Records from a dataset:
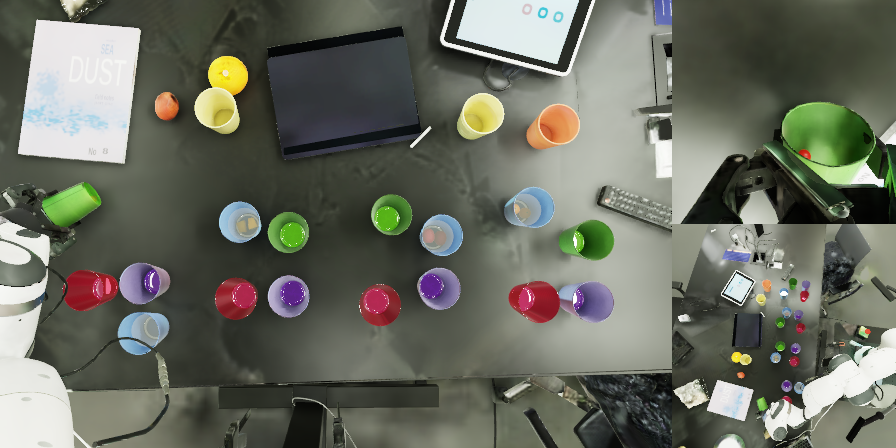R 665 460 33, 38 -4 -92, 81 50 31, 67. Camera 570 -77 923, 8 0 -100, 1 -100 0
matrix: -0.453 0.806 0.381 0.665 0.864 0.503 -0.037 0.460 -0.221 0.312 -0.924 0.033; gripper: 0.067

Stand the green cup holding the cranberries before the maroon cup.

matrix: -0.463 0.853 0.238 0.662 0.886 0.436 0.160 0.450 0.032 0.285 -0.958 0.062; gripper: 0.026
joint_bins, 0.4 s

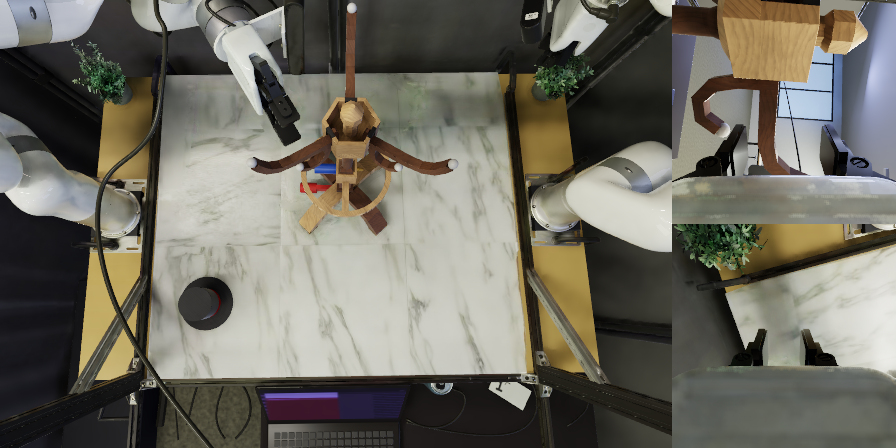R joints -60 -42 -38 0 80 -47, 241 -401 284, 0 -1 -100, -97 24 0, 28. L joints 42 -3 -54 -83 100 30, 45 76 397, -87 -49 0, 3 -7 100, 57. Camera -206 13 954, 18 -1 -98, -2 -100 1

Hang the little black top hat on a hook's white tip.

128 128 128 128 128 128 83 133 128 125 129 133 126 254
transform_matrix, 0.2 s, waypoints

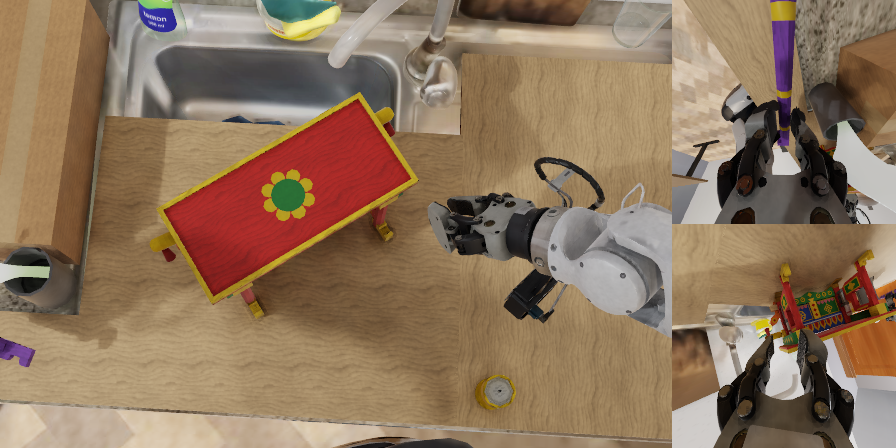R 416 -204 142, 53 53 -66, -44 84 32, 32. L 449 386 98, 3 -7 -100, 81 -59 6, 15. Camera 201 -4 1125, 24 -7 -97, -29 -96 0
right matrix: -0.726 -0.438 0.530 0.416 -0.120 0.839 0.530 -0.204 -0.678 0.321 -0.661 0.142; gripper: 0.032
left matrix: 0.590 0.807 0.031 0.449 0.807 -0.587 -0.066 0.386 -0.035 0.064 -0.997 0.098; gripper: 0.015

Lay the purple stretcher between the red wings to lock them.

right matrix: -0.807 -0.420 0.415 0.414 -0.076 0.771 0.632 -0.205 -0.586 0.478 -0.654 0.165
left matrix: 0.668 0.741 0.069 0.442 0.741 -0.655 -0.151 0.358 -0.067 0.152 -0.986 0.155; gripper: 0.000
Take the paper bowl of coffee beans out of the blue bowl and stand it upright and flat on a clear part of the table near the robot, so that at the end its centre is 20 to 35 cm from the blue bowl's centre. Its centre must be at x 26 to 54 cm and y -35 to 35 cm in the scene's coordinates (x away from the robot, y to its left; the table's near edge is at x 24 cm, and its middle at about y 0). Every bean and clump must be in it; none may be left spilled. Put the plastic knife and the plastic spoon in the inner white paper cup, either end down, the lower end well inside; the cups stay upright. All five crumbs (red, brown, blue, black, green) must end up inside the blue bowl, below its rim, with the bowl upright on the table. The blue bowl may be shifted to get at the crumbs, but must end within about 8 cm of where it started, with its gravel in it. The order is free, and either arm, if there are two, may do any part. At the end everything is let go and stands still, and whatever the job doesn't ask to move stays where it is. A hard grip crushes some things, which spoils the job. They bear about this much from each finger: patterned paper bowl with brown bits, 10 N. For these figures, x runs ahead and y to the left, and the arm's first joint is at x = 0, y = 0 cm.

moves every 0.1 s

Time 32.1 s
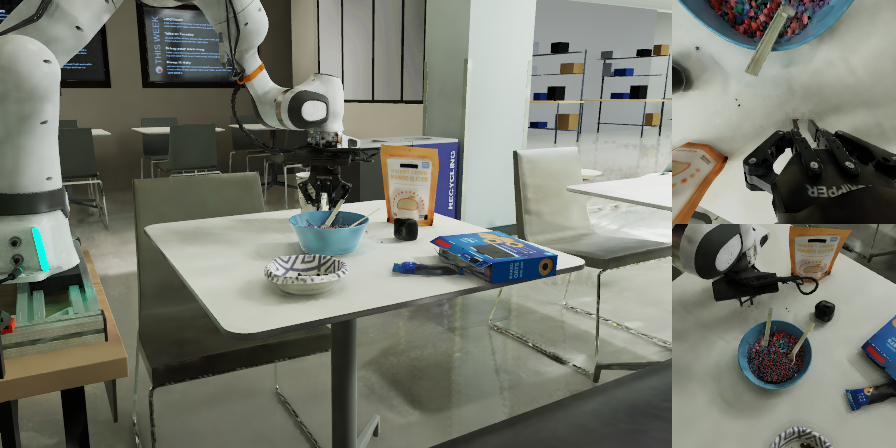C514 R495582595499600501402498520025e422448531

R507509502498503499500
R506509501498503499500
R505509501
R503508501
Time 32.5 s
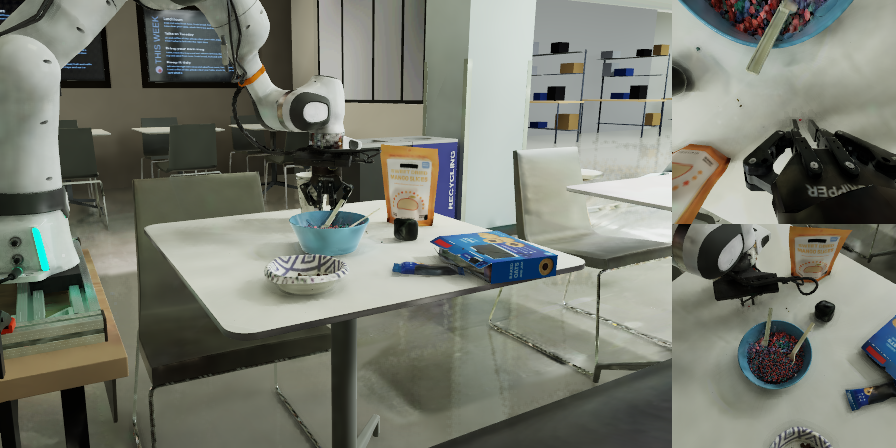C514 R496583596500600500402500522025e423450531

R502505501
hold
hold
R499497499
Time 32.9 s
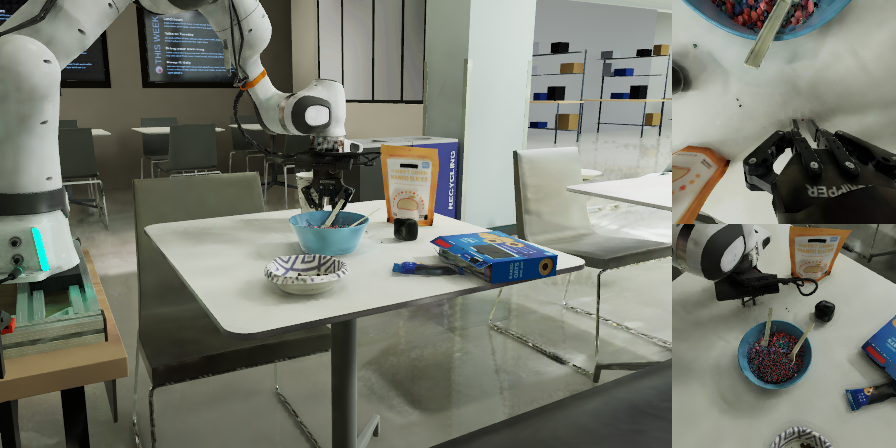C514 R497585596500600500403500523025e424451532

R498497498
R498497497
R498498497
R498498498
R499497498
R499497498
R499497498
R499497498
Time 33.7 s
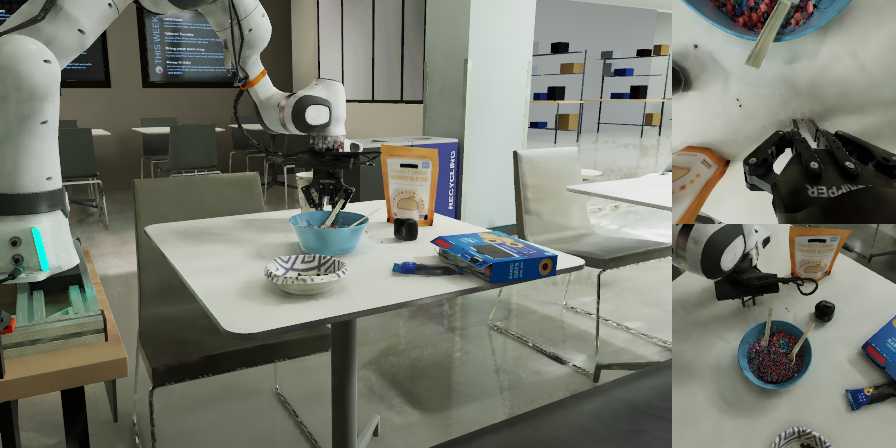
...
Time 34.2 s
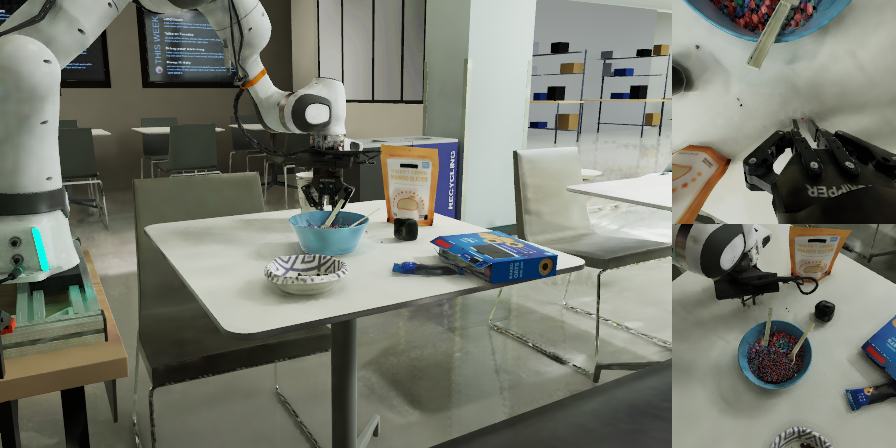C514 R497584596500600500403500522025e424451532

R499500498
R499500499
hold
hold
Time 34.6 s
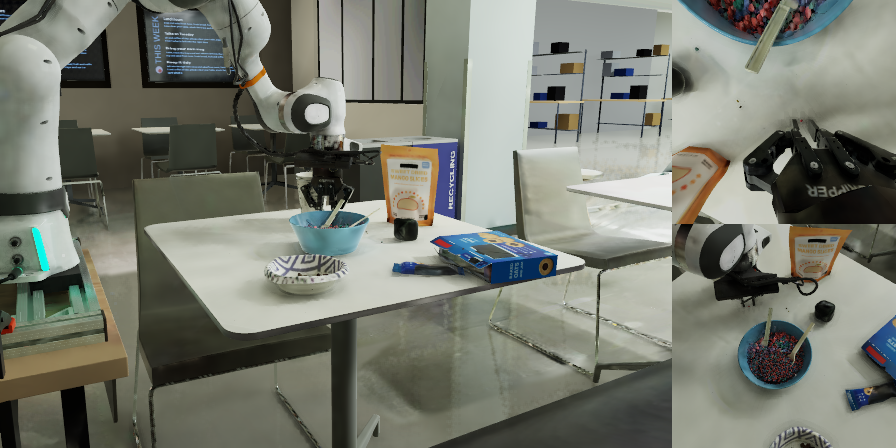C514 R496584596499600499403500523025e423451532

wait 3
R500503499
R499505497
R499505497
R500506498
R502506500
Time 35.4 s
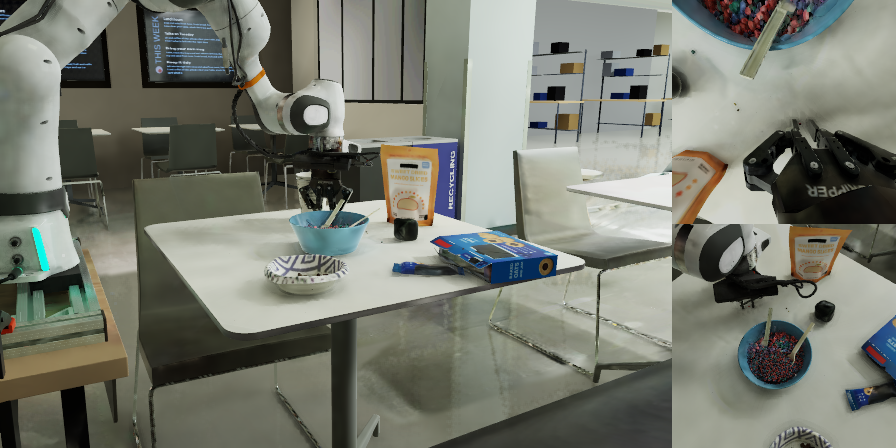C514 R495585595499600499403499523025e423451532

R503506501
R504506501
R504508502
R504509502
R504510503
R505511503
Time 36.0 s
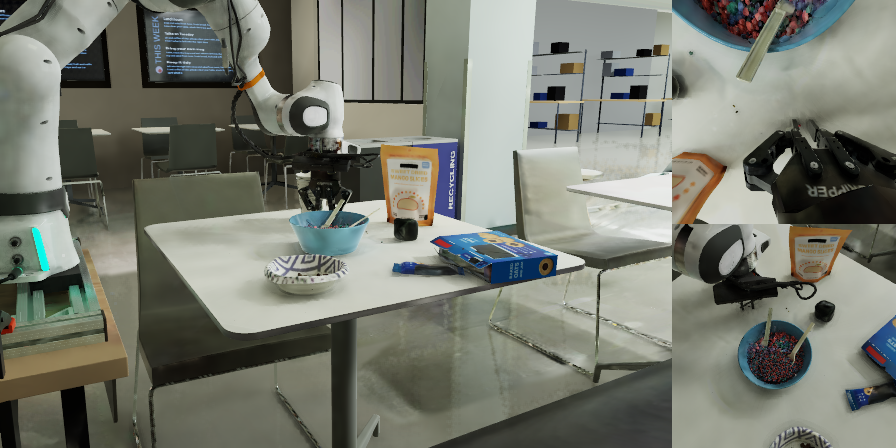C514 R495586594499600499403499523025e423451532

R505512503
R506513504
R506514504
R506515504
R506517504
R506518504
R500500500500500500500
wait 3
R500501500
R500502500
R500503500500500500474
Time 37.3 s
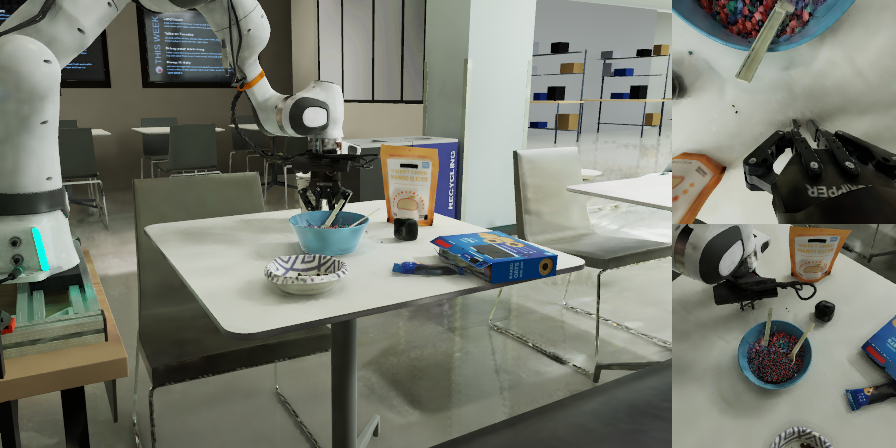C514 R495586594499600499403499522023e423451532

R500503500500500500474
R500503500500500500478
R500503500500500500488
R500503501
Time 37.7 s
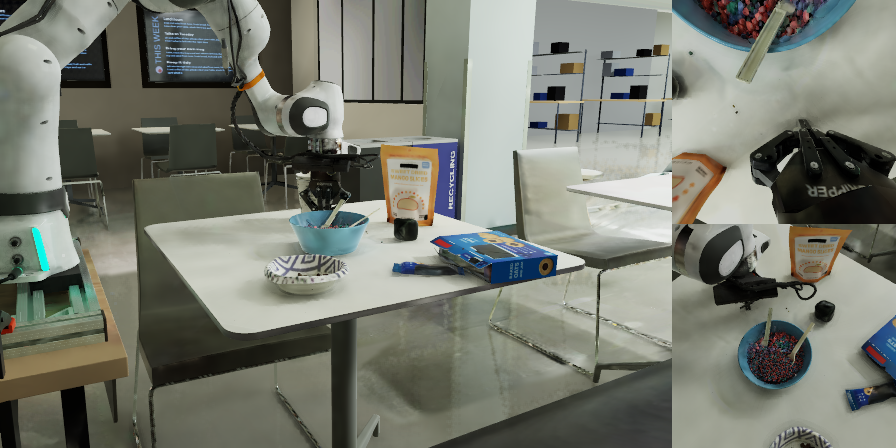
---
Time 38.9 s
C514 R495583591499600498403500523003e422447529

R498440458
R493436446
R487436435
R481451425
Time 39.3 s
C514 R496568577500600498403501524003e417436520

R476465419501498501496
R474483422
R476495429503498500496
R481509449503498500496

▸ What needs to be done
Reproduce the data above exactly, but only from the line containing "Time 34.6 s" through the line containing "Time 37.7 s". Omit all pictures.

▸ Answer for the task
Time 34.6 s
C514 R496584596499600499403500523025e423451532

wait 3
R500503499
R499505497
R499505497
R500506498
R502506500
Time 35.4 s
C514 R495585595499600499403499523025e423451532

R503506501
R504506501
R504508502
R504509502
R504510503
R505511503
Time 36.0 s
C514 R495586594499600499403499523025e423451532

R505512503
R506513504
R506514504
R506515504
R506517504
R506518504
R500500500500500500500
wait 3
R500501500
R500502500
R500503500500500500474
Time 37.3 s
C514 R495586594499600499403499522023e423451532

R500503500500500500474
R500503500500500500478
R500503500500500500488
R500503501
Time 37.7 s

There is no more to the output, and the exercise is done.